= Locally cyclic group =

In mathematics, a locally cyclic group is a group (G, *) in which every finitely generated subgroup is cyclic.

==Some facts==
- Every cyclic group is locally cyclic, and every locally cyclic group is abelian.
- Every finitely-generated locally cyclic group is cyclic.
- Every subgroup and quotient group of a locally cyclic group is locally cyclic.
- Every homomorphic image of a locally cyclic group is locally cyclic.
- A group is locally cyclic if and only if every pair of elements in the group generates a cyclic group.
- A group is locally cyclic if and only if its lattice of subgroups is distributive (Ore 1938).
- The torsion-free rank of a locally cyclic group is 0 or 1.
- The endomorphism ring of a locally cyclic group is commutative.

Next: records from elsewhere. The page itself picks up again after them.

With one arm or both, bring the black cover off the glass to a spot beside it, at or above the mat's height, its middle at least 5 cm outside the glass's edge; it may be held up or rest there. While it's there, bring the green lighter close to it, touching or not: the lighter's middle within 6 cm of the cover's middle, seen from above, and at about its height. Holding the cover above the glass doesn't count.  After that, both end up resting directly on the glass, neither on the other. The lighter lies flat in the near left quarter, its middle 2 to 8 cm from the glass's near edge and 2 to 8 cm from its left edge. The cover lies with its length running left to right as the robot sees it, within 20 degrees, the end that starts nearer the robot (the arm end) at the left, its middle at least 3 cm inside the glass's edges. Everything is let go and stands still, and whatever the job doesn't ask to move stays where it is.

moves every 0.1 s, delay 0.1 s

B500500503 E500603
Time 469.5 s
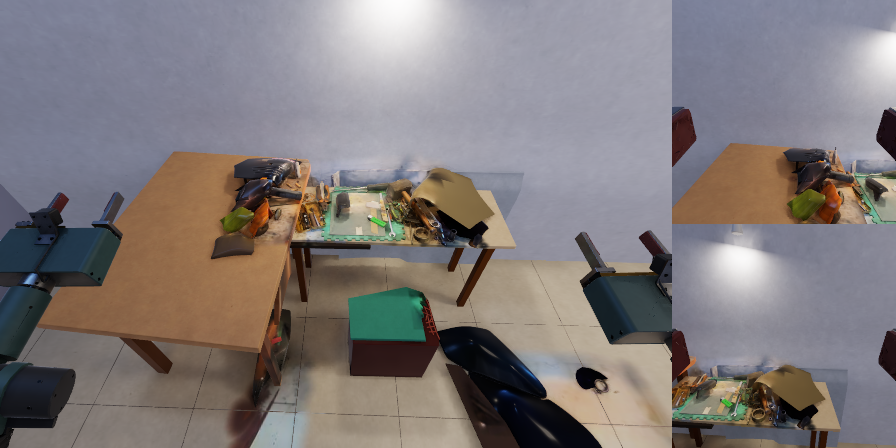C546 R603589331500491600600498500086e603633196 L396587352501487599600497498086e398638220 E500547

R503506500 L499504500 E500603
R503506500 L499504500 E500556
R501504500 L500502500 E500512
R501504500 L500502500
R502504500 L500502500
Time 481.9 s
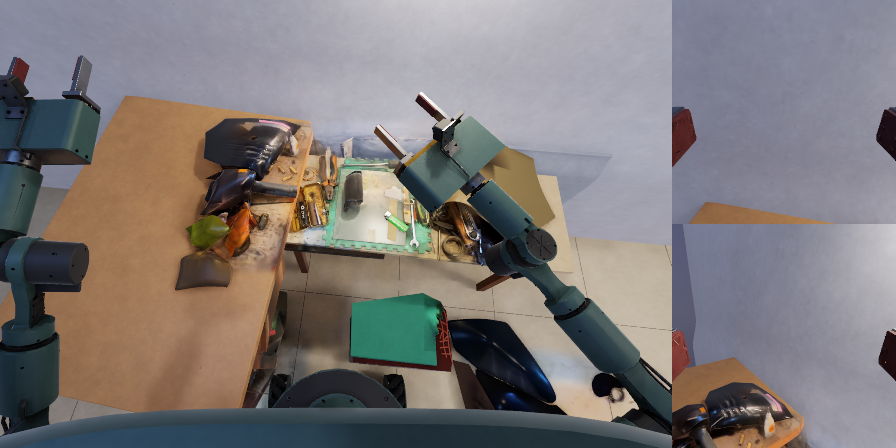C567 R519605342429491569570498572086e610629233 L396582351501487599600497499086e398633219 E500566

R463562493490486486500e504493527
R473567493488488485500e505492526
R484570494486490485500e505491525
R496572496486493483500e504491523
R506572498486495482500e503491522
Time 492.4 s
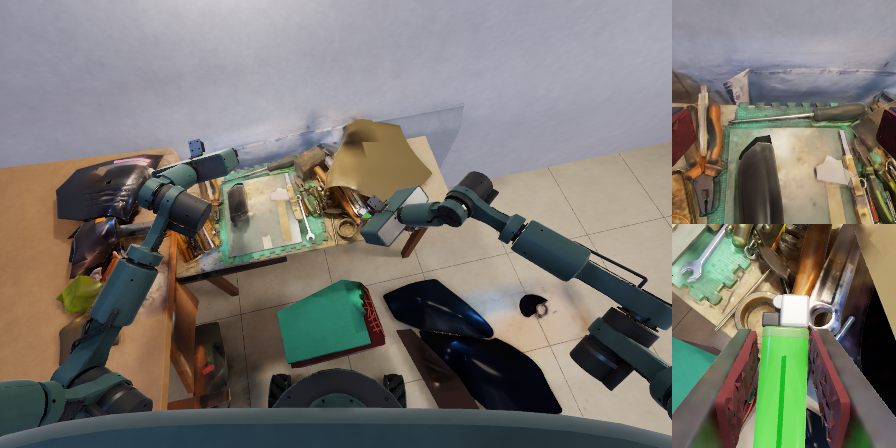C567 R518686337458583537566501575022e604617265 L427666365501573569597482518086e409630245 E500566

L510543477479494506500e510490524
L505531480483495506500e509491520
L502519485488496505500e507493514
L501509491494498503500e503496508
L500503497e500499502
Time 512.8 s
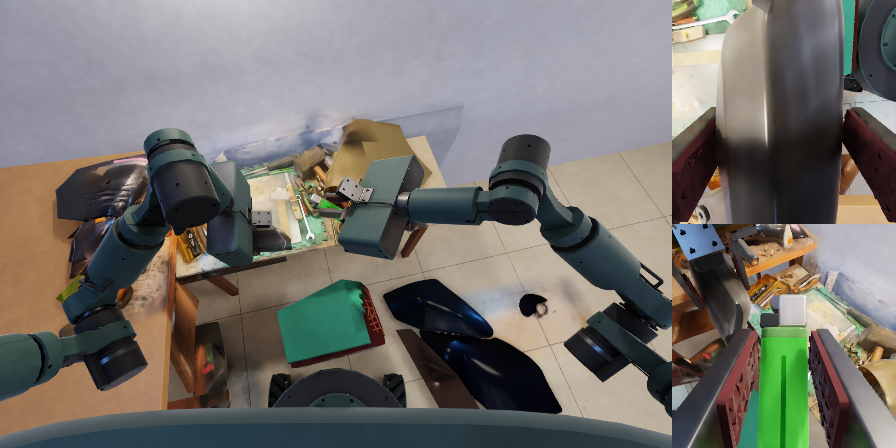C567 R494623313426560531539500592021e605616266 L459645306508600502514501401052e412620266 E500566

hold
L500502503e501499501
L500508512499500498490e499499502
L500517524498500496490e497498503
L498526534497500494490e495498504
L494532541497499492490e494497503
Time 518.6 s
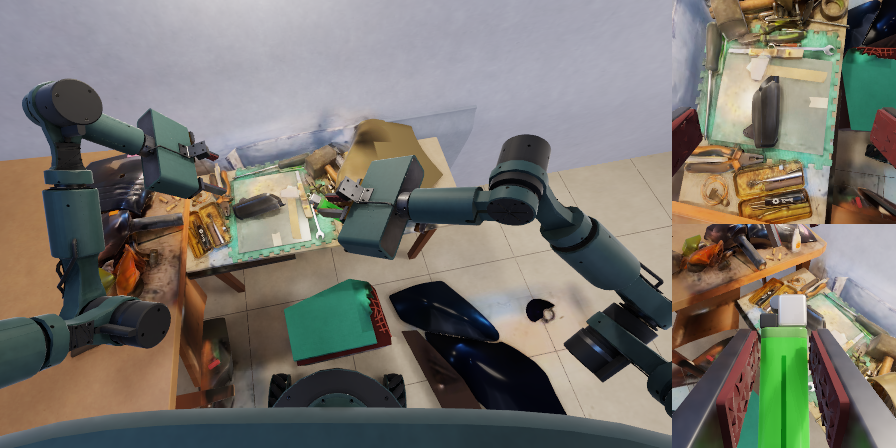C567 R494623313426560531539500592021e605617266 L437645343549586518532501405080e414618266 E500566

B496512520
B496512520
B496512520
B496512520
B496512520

==Examples of locally cyclic groups that are not cyclic==

- The additive group of rational numbers (Q, +) is locally cyclic – any pair of rational numbers a/b and c/d is contained in the cyclic subgroup generated by 1/(bd).
- The additive group of the dyadic rational numbers, the rational numbers of the form a/2^{b}, is also locally cyclic – any pair of dyadic rational numbers a/2^{b} and c/2^{d} is contained in the cyclic subgroup generated by 1/2^{max(b,d)}.
- Let p be any prime, and let μp^{∞} denote the set of all pth-power roots of unity in C, i.e.
 $\mu_{p^\infty} = \left\{\exp\left(\frac{2\pi im}{p^k}\right) : m, k \in \mathbb{Z}\right\}$

Then μp^{∞} is locally cyclic but not cyclic. This is the Prüfer p-group. The Prüfer 2-group is closely related to the dyadic rationals (it can be viewed as the dyadic rationals modulo 1).

==Examples of abelian groups that are not locally cyclic==
- The additive group of real numbers (R, +); the subgroup generated by 1 and π (comprising all numbers of the form a + bπ) is isomorphic to the direct sum Z + Z, which is not cyclic.